The plaintiffs’ lawsuit cited research from the Center for Cities + Schools at UC Berkeley, which found that modernization funding per student for the wealthiest districts was 2 ½ times what the poorest property districts received from 1998, when the program was created, through 2023. The pattern has continued for the first rounds of funding under the latest state bond, the center said.
But Sondheimer claimed there would be little wealth disparity among districts eligible for the remaining unfunded projects. And one of the districts cited in the lawsuit, San Bernardino City Unified, is on the list, and would be adversely affected by a delay.
To which Stephens responded, “Our position is that if a more equitable funding distribution was in place, those districts should be getting more.” And districts that have been shut out of the program, because they couldn’t raise enough money for the match or were put off by a cumbersome process for applying for restrictive hardship assistance, also would receive more funding.
Sondheimer asserted that the plaintiffs failed to establish that they had been irreparably harmed by the modernization requirements. Their evidence is anecdotal, and their claims of poor facility conditions in individual schools don’t prove a wider problem.
“If they’re making a claim that is districtwide, you need to consider the conditions of all the schools, not simply the one school that has an AC system that’s not working,” he said.
Other sources of funding, too
In addition, Sondheimer said, it’s important to place the modernization program in the broader context of other sources of facilities funding: matching funds through the state’s new construction program, the billions of dollars of federal Covid relief for updating HVAC systems, and the state’s facility hardship program.
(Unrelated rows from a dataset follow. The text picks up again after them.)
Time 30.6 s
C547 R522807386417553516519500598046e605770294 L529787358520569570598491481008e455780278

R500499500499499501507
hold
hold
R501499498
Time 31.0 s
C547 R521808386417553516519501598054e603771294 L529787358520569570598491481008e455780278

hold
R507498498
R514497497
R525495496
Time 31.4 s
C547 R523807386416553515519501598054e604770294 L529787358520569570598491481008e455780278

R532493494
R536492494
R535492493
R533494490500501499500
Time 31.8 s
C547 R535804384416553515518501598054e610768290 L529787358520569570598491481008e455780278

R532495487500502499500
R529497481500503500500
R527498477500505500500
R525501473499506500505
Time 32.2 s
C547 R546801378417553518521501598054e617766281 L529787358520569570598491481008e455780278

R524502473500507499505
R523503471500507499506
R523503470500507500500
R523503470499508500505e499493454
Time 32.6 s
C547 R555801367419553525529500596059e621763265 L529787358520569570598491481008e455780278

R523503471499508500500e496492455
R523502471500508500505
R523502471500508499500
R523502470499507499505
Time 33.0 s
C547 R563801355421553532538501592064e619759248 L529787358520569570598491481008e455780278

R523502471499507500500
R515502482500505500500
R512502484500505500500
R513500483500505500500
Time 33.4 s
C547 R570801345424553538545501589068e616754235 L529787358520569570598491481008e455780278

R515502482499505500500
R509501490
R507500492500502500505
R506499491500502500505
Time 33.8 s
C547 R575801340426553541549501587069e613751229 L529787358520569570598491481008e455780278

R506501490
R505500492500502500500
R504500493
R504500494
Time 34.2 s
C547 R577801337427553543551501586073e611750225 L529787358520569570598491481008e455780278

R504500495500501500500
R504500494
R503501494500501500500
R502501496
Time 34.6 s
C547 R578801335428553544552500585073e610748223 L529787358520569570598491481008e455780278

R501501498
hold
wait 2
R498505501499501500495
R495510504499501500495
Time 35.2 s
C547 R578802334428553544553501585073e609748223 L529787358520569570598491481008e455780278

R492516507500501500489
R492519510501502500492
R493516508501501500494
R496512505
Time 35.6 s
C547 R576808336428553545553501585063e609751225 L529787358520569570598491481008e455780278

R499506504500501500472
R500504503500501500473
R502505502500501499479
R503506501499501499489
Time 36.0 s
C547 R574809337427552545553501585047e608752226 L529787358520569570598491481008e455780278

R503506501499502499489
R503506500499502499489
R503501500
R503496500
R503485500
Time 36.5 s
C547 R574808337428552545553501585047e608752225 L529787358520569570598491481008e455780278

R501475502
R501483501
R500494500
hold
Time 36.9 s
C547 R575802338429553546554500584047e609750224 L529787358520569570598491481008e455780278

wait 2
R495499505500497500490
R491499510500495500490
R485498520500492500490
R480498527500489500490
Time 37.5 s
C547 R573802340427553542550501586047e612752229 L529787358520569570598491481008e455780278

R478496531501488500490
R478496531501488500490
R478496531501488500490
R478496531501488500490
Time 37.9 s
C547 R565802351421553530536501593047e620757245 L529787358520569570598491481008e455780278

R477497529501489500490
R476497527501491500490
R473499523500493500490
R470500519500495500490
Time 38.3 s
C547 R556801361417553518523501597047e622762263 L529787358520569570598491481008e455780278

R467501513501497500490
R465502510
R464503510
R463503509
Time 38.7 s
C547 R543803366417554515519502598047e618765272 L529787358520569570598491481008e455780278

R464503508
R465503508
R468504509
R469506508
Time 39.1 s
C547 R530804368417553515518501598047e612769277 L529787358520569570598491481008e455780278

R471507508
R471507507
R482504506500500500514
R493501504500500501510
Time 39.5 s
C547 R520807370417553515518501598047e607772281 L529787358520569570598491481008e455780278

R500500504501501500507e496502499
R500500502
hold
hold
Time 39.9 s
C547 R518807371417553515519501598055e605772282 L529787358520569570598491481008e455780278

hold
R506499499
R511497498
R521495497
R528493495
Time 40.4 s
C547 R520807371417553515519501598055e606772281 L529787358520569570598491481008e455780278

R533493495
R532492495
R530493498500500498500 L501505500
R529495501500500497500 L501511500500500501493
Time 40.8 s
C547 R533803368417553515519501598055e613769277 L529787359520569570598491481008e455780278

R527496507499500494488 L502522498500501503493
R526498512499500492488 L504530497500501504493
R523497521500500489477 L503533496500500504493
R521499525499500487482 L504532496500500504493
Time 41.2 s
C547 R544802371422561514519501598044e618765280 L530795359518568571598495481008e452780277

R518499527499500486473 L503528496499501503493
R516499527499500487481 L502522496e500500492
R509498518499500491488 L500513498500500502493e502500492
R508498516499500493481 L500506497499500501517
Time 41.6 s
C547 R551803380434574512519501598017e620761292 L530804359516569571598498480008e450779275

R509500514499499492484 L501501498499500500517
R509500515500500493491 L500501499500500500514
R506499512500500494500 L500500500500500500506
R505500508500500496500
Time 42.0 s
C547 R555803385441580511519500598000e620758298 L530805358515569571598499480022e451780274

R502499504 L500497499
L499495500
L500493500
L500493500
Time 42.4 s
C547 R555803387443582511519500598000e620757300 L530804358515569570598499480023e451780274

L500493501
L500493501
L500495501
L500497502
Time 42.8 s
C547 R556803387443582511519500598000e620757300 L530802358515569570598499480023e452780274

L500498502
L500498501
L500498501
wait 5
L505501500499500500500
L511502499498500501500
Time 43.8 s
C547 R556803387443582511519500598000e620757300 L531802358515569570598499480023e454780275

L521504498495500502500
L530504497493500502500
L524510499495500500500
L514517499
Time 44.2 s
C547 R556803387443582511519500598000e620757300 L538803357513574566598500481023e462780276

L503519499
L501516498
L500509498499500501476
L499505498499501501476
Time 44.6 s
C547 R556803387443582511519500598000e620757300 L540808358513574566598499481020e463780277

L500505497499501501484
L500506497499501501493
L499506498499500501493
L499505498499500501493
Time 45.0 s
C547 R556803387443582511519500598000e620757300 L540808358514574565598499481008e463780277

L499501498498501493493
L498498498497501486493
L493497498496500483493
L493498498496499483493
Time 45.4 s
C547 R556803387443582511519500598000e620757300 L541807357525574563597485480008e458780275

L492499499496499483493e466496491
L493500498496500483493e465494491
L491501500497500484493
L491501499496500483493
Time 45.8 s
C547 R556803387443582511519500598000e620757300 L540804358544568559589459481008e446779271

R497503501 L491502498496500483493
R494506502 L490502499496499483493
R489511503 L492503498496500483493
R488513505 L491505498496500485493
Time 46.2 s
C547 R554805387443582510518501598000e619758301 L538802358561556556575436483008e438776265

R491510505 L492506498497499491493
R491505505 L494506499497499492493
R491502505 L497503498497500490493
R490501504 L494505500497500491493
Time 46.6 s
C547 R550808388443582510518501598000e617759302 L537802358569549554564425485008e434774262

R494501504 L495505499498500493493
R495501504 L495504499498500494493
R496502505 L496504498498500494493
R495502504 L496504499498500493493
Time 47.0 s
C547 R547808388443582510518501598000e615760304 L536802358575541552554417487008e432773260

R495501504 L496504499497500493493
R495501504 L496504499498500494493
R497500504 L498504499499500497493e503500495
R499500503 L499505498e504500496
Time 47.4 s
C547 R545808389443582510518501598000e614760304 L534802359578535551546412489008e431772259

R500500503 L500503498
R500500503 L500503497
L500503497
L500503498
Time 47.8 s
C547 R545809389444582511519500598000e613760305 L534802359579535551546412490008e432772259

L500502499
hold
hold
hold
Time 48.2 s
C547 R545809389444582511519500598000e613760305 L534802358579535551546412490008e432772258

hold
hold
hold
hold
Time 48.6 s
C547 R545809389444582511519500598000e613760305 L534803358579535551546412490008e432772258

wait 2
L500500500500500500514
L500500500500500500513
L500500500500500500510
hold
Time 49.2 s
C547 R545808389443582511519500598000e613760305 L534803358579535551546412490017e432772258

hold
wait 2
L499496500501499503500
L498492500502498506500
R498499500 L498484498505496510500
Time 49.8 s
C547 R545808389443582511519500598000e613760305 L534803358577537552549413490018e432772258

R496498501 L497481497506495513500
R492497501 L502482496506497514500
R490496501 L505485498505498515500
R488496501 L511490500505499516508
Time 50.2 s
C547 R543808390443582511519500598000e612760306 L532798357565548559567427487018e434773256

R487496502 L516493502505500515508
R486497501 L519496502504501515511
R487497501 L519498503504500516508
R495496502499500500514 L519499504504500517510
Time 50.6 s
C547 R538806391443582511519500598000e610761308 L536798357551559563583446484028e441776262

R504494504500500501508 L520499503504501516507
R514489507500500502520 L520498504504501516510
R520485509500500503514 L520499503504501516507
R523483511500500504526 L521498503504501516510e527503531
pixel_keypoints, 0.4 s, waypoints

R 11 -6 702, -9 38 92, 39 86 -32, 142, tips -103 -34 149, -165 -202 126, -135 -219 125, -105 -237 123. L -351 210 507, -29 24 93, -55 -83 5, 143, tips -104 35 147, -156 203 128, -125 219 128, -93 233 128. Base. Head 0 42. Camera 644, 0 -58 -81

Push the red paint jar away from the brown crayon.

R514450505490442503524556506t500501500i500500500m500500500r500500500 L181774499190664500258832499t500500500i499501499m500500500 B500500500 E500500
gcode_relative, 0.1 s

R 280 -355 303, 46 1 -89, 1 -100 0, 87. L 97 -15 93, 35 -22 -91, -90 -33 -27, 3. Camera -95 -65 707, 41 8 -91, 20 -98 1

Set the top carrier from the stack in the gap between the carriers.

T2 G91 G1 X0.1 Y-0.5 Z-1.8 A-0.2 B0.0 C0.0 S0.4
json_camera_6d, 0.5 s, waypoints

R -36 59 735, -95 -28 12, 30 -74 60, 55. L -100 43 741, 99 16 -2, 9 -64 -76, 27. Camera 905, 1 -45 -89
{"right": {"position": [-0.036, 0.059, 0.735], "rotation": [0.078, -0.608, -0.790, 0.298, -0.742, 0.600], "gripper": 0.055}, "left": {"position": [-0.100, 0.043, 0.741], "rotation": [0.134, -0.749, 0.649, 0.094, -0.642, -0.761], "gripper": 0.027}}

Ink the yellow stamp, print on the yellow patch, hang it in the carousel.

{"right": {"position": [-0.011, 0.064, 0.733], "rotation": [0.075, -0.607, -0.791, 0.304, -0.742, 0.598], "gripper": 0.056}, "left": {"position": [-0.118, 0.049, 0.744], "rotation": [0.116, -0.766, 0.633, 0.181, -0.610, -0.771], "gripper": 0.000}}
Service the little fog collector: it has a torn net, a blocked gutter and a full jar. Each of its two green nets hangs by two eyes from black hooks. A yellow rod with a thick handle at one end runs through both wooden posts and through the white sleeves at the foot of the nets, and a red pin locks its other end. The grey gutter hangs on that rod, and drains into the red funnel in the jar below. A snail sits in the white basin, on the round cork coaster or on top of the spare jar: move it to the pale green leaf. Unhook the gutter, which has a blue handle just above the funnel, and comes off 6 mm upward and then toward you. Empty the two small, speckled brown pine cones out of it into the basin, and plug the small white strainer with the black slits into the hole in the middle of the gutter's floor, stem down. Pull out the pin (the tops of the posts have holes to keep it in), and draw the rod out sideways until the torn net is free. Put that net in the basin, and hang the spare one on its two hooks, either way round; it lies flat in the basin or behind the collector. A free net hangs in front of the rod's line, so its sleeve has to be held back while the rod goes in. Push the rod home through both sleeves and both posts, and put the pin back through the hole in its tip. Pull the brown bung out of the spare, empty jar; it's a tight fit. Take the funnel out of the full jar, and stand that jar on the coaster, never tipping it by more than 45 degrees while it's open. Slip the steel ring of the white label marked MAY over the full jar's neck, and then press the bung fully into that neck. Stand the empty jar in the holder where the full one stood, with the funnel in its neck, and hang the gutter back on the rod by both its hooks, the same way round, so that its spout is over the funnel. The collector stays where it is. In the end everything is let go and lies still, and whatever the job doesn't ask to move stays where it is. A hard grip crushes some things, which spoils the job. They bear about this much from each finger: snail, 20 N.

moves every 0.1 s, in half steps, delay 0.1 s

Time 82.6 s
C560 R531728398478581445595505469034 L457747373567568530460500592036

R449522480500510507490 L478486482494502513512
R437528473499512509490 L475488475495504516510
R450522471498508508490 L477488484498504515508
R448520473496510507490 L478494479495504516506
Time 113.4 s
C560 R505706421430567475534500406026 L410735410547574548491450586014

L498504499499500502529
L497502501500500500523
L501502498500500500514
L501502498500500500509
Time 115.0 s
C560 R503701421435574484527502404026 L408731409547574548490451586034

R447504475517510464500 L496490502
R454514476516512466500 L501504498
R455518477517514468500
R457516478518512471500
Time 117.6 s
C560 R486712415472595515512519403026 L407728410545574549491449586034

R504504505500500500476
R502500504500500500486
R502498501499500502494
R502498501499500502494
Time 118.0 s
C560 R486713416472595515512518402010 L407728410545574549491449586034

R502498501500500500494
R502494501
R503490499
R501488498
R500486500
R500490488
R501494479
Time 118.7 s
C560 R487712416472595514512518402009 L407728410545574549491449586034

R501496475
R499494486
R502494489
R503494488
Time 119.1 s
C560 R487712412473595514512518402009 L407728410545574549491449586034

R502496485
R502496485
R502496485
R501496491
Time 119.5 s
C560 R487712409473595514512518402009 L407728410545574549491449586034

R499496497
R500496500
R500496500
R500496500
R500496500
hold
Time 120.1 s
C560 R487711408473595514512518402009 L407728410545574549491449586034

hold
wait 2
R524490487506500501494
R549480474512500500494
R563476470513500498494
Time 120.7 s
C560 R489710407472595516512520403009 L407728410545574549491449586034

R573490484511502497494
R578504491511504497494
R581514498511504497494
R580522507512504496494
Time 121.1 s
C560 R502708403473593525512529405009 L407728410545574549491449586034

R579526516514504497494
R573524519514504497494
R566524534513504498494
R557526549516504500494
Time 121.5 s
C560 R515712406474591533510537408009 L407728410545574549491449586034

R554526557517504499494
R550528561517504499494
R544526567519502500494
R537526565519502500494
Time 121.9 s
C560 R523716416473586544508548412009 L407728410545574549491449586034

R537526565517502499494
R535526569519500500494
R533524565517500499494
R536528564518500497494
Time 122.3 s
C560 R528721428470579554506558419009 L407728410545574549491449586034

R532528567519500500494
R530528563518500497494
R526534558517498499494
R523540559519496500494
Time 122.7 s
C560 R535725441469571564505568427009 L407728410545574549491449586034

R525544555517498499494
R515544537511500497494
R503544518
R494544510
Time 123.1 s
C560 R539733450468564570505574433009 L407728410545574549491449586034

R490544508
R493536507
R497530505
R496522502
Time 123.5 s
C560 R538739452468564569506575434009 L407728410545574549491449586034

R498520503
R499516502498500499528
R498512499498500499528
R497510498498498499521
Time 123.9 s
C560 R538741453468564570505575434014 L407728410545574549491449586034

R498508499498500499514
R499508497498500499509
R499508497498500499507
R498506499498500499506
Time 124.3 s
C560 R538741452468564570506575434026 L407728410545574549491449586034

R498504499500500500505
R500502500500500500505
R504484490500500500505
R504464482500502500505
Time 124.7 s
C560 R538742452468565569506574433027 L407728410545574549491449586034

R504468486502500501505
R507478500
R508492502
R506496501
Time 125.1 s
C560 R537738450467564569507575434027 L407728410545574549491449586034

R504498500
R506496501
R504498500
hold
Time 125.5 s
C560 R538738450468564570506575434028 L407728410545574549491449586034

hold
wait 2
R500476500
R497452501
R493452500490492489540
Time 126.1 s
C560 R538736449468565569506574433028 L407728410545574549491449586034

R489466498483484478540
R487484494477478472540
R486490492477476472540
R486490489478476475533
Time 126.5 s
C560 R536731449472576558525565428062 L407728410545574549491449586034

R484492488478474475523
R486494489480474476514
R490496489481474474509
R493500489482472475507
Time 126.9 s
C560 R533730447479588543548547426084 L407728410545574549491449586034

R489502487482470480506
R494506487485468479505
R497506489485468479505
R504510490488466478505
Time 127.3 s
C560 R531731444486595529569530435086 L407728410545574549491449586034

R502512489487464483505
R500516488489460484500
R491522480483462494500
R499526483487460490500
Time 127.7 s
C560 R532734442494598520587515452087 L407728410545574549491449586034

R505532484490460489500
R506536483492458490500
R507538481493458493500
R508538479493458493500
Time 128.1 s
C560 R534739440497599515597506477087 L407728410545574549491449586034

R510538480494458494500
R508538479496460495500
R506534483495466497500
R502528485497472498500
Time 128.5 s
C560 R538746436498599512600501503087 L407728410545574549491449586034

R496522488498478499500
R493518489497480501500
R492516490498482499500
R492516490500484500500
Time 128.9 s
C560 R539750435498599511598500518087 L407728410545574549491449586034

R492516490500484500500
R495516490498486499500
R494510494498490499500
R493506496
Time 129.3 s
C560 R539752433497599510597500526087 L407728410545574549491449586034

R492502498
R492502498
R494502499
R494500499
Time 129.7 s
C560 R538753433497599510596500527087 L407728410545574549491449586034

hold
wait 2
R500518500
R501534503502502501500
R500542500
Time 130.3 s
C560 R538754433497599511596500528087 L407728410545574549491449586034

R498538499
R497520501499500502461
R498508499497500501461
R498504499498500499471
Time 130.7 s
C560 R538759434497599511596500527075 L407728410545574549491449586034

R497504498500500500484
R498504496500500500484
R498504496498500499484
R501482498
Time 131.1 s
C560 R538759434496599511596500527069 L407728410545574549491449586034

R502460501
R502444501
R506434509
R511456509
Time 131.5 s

Combine all, he said, and “it’s clear there is equity amongst the districts in receipt of facility funding.”
Stephens countered that these programs do not mitigate the failings and unfairness of the modernization program.
The state chose the rules preventing low-wealth districts from passing bonds even to qualify for modernization funding; the “human stakes are real,” he said.
“Children in Calexico attend schools where plumbing failures have forced closure in all but one restroom in one school. High school students in Lynwood cannot perform basic chemistry and physics experiments because their schools lack Bunsen burners, chemical showers, eye wash stations and ventilation hoods.” And children in Coachella sit in classrooms where, with faulty air conditioning, learning drops as inside temperatures climb to 85 degrees.
They need funding now, “because once funds from Proposition 2 are exhausted, they’re not coming back,” and “there’s no guarantee” if or when voters will approve the next state bond, Stephens said.